Five-way signature/document classifier retained as primary; K=3 not used for operational labels. 131-149 §IV-J, lines 159-224. Mostly supported; the MC band remains inherited and current wording should not imply v4 validation.
Moderate-confidence band retains v3.x capture-rate evaluation. 109, 145, 198 §IV line 211 cites v3 Tables IX/XI/XII but not XII-B; §III line 109's "§IV-F" is now wrong. Needs citation cleanup.
Firm anonymisation maintained. 23 and open question 200 §IV repeatedly includes real firm names in parentheses. Fails unless policy changes.
  1. Freeze the v4 table scheme before any prose edits: decide whether inherited v3 tables are reprinted as current v4 tables, cited only as v3 tables, or moved to appendix/supplement. Then renumber Tables IV-XVIII and remove Table XV-B if the journal style cannot handle letter suffixes.

  2. Fix §III cross-references after the table scheme is frozen, especially §III line 13, §III line 23, and §III lines 109/119/145.

  3. Correct §IV line 13's detection denominator and restate the VLM-positive / corrupted-excluded / YOLO-processed / with-detections sequence.

  4. Remove all real firm names from §IV or explicitly change the anonymisation policy. Do not leave line 265 claiming anonymisation while tables reveal names.

  5. Delete or rewrite line 211's MC-ordering claim. If the MC band remains inherited, present the per-firm MC proportions descriptively only.

  6. Narrow the support claim for the five-way rule: Scripts 38-40 validate only the binary high-confidence rule, while Script 42 reports five-way output counts. Either add a Big-4-specific MC/document validation or state plainly that MC/document validation is inherited from v3.x.

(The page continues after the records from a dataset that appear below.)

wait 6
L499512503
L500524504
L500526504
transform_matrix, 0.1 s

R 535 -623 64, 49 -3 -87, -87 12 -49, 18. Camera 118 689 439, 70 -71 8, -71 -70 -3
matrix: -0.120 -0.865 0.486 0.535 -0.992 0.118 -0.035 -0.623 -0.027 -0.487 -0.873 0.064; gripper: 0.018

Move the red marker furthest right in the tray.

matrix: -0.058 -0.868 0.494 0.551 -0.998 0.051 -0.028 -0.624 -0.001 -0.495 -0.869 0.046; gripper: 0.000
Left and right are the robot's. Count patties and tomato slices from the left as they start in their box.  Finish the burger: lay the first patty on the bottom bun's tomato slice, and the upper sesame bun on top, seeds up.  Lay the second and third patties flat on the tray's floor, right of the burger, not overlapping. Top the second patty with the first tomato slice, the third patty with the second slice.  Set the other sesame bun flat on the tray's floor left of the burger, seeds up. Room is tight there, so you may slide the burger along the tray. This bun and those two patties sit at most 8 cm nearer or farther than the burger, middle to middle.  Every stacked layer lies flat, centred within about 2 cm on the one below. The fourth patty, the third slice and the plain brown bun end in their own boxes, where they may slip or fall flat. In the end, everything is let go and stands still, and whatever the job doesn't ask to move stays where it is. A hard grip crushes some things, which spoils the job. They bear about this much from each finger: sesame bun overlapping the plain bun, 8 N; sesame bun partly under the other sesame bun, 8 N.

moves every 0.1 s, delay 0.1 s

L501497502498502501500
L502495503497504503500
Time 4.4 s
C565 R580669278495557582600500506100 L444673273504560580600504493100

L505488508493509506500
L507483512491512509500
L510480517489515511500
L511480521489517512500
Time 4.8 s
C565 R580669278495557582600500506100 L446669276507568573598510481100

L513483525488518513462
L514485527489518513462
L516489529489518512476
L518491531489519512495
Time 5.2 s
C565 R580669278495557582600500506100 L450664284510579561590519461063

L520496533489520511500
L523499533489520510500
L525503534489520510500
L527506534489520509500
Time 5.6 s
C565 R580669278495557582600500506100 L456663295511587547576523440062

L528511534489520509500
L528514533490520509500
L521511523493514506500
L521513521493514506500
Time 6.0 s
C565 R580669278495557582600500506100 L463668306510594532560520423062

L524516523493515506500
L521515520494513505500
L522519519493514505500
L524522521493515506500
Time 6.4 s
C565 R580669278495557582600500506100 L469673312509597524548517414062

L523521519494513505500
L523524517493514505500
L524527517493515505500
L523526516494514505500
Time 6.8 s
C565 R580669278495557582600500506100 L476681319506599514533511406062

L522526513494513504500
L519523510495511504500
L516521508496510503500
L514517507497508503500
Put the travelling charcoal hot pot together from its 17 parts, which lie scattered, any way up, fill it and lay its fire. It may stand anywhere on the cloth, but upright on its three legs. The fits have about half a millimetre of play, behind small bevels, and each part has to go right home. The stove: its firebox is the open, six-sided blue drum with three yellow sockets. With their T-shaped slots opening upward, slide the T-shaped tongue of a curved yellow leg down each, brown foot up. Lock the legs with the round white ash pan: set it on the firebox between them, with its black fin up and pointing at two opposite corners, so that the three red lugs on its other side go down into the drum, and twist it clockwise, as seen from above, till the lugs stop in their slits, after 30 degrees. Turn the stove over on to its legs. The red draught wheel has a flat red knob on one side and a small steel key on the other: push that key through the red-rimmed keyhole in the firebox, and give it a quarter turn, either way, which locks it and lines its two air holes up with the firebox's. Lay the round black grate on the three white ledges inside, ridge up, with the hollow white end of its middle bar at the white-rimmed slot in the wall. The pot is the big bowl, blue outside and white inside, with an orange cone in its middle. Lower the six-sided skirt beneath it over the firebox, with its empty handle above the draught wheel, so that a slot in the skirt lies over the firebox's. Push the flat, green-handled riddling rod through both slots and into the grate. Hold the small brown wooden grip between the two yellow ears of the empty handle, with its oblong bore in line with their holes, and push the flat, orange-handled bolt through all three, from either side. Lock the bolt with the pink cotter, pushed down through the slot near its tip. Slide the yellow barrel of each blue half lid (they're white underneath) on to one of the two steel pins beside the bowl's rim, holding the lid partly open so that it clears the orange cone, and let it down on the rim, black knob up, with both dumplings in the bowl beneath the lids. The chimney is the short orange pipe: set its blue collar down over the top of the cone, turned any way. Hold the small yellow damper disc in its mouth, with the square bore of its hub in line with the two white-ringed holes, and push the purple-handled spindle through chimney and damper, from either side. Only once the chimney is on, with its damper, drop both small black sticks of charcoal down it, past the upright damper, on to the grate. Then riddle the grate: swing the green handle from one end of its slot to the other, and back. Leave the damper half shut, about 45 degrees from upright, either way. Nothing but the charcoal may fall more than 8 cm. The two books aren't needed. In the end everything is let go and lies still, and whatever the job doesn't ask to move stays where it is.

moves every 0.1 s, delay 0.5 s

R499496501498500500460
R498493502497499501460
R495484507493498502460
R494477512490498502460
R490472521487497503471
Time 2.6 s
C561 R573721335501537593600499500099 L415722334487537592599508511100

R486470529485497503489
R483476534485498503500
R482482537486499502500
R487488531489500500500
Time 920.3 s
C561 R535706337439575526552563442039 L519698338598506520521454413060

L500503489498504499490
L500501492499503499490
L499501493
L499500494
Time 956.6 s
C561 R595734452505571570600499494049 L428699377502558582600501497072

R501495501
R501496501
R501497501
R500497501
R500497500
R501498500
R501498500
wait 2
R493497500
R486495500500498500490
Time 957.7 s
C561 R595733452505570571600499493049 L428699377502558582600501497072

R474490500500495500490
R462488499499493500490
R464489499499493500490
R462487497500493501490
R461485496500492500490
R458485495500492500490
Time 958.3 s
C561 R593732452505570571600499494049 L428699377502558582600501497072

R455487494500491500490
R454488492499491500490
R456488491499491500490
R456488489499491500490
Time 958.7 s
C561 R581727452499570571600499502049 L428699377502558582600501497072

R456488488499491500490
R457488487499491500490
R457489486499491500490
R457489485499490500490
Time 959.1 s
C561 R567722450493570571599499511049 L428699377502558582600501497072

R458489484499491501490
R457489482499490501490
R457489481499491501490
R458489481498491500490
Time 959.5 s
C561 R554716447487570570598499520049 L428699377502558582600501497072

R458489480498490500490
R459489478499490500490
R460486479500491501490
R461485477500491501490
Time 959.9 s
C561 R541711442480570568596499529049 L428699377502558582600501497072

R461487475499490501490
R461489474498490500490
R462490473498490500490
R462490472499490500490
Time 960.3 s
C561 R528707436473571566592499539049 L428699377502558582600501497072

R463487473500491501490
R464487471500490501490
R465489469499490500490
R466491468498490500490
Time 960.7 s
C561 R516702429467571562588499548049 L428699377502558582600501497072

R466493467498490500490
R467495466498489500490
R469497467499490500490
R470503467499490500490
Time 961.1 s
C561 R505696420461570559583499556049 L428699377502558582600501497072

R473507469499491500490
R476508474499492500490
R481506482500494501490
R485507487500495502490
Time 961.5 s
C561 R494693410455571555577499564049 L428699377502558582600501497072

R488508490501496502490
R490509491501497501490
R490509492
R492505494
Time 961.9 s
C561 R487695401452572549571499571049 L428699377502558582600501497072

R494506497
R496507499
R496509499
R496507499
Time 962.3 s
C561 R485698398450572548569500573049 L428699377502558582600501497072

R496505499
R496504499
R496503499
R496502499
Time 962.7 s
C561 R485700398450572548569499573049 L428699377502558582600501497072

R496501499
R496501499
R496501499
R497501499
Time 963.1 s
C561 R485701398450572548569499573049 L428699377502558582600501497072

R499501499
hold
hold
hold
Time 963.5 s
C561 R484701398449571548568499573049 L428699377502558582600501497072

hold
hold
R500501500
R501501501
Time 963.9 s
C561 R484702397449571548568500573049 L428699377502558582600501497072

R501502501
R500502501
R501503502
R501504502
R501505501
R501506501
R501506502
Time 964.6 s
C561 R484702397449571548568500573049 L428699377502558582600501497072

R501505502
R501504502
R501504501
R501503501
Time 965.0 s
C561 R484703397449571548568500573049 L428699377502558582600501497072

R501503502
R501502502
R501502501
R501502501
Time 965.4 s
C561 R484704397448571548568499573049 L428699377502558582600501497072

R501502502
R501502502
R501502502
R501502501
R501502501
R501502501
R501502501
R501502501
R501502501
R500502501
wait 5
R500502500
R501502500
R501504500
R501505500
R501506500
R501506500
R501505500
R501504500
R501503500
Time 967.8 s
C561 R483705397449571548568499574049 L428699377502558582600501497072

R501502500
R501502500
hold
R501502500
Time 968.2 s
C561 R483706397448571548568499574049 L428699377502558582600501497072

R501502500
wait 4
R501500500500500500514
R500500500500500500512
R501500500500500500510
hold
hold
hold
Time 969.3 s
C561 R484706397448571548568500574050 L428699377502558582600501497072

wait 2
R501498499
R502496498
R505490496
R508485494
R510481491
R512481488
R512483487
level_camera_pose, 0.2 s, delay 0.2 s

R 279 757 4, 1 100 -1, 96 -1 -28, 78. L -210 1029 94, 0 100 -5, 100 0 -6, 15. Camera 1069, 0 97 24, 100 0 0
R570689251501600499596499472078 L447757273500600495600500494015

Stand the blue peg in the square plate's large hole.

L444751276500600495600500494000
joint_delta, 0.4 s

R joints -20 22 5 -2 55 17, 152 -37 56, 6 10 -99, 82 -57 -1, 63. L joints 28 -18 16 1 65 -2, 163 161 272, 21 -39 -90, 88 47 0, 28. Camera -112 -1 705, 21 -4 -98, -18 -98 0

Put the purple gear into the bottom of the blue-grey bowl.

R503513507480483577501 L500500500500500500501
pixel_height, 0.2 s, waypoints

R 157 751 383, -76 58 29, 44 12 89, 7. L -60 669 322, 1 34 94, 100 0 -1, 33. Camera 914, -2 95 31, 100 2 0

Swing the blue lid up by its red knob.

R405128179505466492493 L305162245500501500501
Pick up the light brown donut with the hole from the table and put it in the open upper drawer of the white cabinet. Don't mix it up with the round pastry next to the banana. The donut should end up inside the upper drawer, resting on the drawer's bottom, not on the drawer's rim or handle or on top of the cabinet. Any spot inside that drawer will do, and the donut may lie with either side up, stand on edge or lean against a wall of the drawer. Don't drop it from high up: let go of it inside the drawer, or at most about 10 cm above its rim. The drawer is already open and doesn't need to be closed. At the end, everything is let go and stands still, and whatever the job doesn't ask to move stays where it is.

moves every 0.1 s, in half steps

  7. Fix small numeric/provenance issues: K=3 weight drift 0.023/0.0235, Script 42 seed wording, cutoff inclusivity, v3 ablation section pointer, and the unsupported "round-22 Light scope" process note.

Phase 4 readiness assessment

Not ready for partner review without Phase 4 revisions.

The spike-script provenance for the new Big-4 result tables is mostly sound, so I do not see a need to rerun the main v4 empirical scripts solely to fix §IV. But the current section would invite reviewer attacks on table identity, stale cross-references, anonymisation, and overinterpretation of the inherited MC band. After those are corrected, §IV should be close to partner-review ready; the only substantive open decision is whether to add a new Big-4-specific validation for the moderate-confidence/document-level rule or keep it explicitly inherited from v3.x.